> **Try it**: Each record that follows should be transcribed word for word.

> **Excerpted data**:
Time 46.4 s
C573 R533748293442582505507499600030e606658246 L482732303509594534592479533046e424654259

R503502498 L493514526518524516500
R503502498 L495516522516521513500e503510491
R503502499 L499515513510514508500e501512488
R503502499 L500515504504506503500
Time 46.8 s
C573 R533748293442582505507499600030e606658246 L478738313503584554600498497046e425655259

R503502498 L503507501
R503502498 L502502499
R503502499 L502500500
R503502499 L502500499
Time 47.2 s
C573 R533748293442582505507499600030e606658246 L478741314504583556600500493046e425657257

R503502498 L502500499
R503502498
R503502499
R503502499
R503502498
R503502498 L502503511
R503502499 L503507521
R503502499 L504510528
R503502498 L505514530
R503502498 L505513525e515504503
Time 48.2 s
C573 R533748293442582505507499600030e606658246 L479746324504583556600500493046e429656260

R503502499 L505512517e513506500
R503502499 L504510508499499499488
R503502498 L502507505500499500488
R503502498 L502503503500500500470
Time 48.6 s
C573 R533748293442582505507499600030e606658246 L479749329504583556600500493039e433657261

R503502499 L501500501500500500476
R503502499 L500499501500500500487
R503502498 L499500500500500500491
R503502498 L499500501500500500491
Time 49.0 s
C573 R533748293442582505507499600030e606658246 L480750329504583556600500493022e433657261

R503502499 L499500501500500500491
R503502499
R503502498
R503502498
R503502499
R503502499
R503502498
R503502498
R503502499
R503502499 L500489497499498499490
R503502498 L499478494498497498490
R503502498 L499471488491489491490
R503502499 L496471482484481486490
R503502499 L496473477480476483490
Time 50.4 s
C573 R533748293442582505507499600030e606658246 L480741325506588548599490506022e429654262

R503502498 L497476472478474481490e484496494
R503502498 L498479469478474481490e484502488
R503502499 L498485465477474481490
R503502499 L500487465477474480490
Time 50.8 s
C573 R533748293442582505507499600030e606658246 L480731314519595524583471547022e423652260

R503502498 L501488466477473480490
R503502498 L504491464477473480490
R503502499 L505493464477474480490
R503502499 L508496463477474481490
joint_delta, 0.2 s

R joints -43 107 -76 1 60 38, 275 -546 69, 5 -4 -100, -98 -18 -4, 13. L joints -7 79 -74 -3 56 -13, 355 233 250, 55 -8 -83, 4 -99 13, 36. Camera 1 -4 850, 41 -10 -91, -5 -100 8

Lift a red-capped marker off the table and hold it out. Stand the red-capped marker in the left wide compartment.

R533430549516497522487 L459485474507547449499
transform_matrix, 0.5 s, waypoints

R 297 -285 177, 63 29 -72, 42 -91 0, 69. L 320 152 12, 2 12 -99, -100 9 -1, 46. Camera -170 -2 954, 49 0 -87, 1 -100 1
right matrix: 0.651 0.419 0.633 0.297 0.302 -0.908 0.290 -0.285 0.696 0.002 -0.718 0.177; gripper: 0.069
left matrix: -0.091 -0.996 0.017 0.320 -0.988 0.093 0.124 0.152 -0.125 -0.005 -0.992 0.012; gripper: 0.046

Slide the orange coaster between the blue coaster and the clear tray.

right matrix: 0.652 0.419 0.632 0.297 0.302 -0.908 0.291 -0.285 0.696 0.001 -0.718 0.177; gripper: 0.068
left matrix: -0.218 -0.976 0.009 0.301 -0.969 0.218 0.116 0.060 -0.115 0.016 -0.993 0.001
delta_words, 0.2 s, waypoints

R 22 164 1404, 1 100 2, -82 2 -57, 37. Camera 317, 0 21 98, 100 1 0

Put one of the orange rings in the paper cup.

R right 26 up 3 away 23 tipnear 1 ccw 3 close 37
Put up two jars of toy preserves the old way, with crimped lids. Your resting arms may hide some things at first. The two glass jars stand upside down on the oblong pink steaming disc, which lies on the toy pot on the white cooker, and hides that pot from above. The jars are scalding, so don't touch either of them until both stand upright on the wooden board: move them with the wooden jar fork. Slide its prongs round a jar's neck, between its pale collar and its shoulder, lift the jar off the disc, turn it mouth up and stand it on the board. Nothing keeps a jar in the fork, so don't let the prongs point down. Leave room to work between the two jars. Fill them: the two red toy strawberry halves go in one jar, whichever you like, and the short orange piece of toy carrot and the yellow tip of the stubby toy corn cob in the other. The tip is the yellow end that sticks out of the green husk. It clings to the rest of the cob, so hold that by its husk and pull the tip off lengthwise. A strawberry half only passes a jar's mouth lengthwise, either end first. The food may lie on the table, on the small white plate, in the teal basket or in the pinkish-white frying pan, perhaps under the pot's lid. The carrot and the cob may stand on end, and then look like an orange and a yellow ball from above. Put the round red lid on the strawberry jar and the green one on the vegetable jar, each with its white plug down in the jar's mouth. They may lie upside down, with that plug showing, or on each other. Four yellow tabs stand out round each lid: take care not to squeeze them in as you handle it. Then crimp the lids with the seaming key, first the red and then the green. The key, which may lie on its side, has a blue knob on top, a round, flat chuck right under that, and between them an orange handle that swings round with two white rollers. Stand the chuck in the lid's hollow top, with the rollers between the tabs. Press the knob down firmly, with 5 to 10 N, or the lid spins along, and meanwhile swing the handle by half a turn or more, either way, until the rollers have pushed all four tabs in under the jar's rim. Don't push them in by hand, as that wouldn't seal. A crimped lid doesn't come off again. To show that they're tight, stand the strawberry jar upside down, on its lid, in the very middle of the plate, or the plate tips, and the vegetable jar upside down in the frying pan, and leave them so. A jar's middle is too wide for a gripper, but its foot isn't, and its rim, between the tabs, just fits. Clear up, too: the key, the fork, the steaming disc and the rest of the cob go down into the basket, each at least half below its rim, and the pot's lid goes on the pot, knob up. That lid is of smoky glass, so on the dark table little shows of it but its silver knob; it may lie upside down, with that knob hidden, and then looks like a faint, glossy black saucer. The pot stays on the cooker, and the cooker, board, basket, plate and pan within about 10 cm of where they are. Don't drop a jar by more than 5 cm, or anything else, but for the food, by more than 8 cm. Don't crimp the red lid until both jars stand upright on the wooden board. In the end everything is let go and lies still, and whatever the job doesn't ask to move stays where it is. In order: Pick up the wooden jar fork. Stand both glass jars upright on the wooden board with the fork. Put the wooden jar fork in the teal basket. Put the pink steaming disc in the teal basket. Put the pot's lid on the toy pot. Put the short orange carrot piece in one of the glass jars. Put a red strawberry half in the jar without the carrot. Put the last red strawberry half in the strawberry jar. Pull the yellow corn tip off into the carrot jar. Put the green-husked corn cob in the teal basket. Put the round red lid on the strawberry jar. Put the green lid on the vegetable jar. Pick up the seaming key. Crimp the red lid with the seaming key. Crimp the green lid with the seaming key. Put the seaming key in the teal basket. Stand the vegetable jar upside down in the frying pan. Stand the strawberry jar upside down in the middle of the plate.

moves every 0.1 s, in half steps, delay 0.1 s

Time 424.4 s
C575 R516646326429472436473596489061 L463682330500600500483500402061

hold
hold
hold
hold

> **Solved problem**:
Time 46.4 s
C573 R533748293442582505507499600030e606658246 L482732303509594534592479533046e424654259

R503502498 L493514526518524516500
R503502498 L495516522516521513500e503510491
R503502499 L499515513510514508500e501512488
R503502499 L500515504504506503500
Time 46.8 s
C573 R533748293442582505507499600030e606658246 L478738313503584554600498497046e425655259

R503502498 L503507501
R503502498 L502502499
R503502499 L502500500
R503502499 L502500499
Time 47.2 s
C573 R533748293442582505507499600030e606658246 L478741314504583556600500493046e425657257

R503502498 L502500499
R503502498
R503502499
R503502499
R503502498
R503502498 L502503511
R503502499 L503507521
R503502499 L504510528
R503502498 L505514530
R503502498 L505513525e515504503
Time 48.2 s
C573 R533748293442582505507499600030e606658246 L479746324504583556600500493046e429656260

R503502499 L505512517e513506500
R503502499 L504510508499499499488
R503502498 L502507505500499500488
R503502498 L502503503500500500470
Time 48.6 s
C573 R533748293442582505507499600030e606658246 L479749329504583556600500493039e433657261

R503502499 L501500501500500500476
R503502499 L500499501500500500487
R503502498 L499500500500500500491
R503502498 L499500501500500500491
Time 49.0 s
C573 R533748293442582505507499600030e606658246 L480750329504583556600500493022e433657261

R503502499 L499500501500500500491
R503502499
R503502498
R503502498
R503502499
R503502499
R503502498
R503502498
R503502499
R503502499 L500489497499498499490
R503502498 L499478494498497498490
R503502498 L499471488491489491490
R503502499 L496471482484481486490
R503502499 L496473477480476483490
Time 50.4 s
C573 R533748293442582505507499600030e606658246 L480741325506588548599490506022e429654262

R503502498 L497476472478474481490e484496494
R503502498 L498479469478474481490e484502488
R503502499 L498485465477474481490
R503502499 L500487465477474480490
Time 50.8 s
C573 R533748293442582505507499600030e606658246 L480731314519595524583471547022e423652260

R503502498 L501488466477473480490
R503502498 L504491464477473480490
R503502499 L505493464477474480490
R503502499 L508496463477474481490
joint_delta, 0.2 s

R joints -43 107 -76 1 60 38, 275 -546 69, 5 -4 -100, -98 -18 -4, 13. L joints -7 79 -74 -3 56 -13, 355 233 250, 55 -8 -83, 4 -99 13, 36. Camera 1 -4 850, 41 -10 -91, -5 -100 8

Lift a red-capped marker off the table and hold it out. Stand the red-capped marker in the left wide compartment.

R533430549516497522487 L459485474507547449499
transform_matrix, 0.5 s, waypoints

R 297 -285 177, 63 29 -72, 42 -91 0, 69. L 320 152 12, 2 12 -99, -100 9 -1, 46. Camera -170 -2 954, 49 0 -87, 1 -100 1
right matrix: 0.651 0.419 0.633 0.297 0.302 -0.908 0.290 -0.285 0.696 0.002 -0.718 0.177; gripper: 0.069
left matrix: -0.091 -0.996 0.017 0.320 -0.988 0.093 0.124 0.152 -0.125 -0.005 -0.992 0.012; gripper: 0.046

Slide the orange coaster between the blue coaster and the clear tray.

right matrix: 0.652 0.419 0.632 0.297 0.302 -0.908 0.291 -0.285 0.696 0.001 -0.718 0.177; gripper: 0.068
left matrix: -0.218 -0.976 0.009 0.301 -0.969 0.218 0.116 0.060 -0.115 0.016 -0.993 0.001
delta_words, 0.2 s, waypoints

R 22 164 1404, 1 100 2, -82 2 -57, 37. Camera 317, 0 21 98, 100 1 0

Put one of the orange rings in the paper cup.

R right 26 up 3 away 23 tipnear 1 ccw 3 close 37
Put up two jars of toy preserves the old way, with crimped lids. Your resting arms may hide some things at first. The two glass jars stand upside down on the oblong pink steaming disc, which lies on the toy pot on the white cooker, and hides that pot from above. The jars are scalding, so don't touch either of them until both stand upright on the wooden board: move them with the wooden jar fork. Slide its prongs round a jar's neck, between its pale collar and its shoulder, lift the jar off the disc, turn it mouth up and stand it on the board. Nothing keeps a jar in the fork, so don't let the prongs point down. Leave room to work between the two jars. Fill them: the two red toy strawberry halves go in one jar, whichever you like, and the short orange piece of toy carrot and the yellow tip of the stubby toy corn cob in the other. The tip is the yellow end that sticks out of the green husk. It clings to the rest of the cob, so hold that by its husk and pull the tip off lengthwise. A strawberry half only passes a jar's mouth lengthwise, either end first. The food may lie on the table, on the small white plate, in the teal basket or in the pinkish-white frying pan, perhaps under the pot's lid. The carrot and the cob may stand on end, and then look like an orange and a yellow ball from above. Put the round red lid on the strawberry jar and the green one on the vegetable jar, each with its white plug down in the jar's mouth. They may lie upside down, with that plug showing, or on each other. Four yellow tabs stand out round each lid: take care not to squeeze them in as you handle it. Then crimp the lids with the seaming key, first the red and then the green. The key, which may lie on its side, has a blue knob on top, a round, flat chuck right under that, and between them an orange handle that swings round with two white rollers. Stand the chuck in the lid's hollow top, with the rollers between the tabs. Press the knob down firmly, with 5 to 10 N, or the lid spins along, and meanwhile swing the handle by half a turn or more, either way, until the rollers have pushed all four tabs in under the jar's rim. Don't push them in by hand, as that wouldn't seal. A crimped lid doesn't come off again. To show that they're tight, stand the strawberry jar upside down, on its lid, in the very middle of the plate, or the plate tips, and the vegetable jar upside down in the frying pan, and leave them so. A jar's middle is too wide for a gripper, but its foot isn't, and its rim, between the tabs, just fits. Clear up, too: the key, the fork, the steaming disc and the rest of the cob go down into the basket, each at least half below its rim, and the pot's lid goes on the pot, knob up. That lid is of smoky glass, so on the dark table little shows of it but its silver knob; it may lie upside down, with that knob hidden, and then looks like a faint, glossy black saucer. The pot stays on the cooker, and the cooker, board, basket, plate and pan within about 10 cm of where they are. Don't drop a jar by more than 5 cm, or anything else, but for the food, by more than 8 cm. Don't crimp the red lid until both jars stand upright on the wooden board. In the end everything is let go and lies still, and whatever the job doesn't ask to move stays where it is. In order: Pick up the wooden jar fork. Stand both glass jars upright on the wooden board with the fork. Put the wooden jar fork in the teal basket. Put the pink steaming disc in the teal basket. Put the pot's lid on the toy pot. Put the short orange carrot piece in one of the glass jars. Put a red strawberry half in the jar without the carrot. Put the last red strawberry half in the strawberry jar. Pull the yellow corn tip off into the carrot jar. Put the green-husked corn cob in the teal basket. Put the round red lid on the strawberry jar. Put the green lid on the vegetable jar. Pick up the seaming key. Crimp the red lid with the seaming key. Crimp the green lid with the seaming key. Put the seaming key in the teal basket. Stand the vegetable jar upside down in the frying pan. Stand the strawberry jar upside down in the middle of the plate.

moves every 0.1 s, in half steps, delay 0.1 s

Time 424.4 s
C575 R516646326429472436473596489061 L463682330500600500483500402061

hold
hold
hold
hold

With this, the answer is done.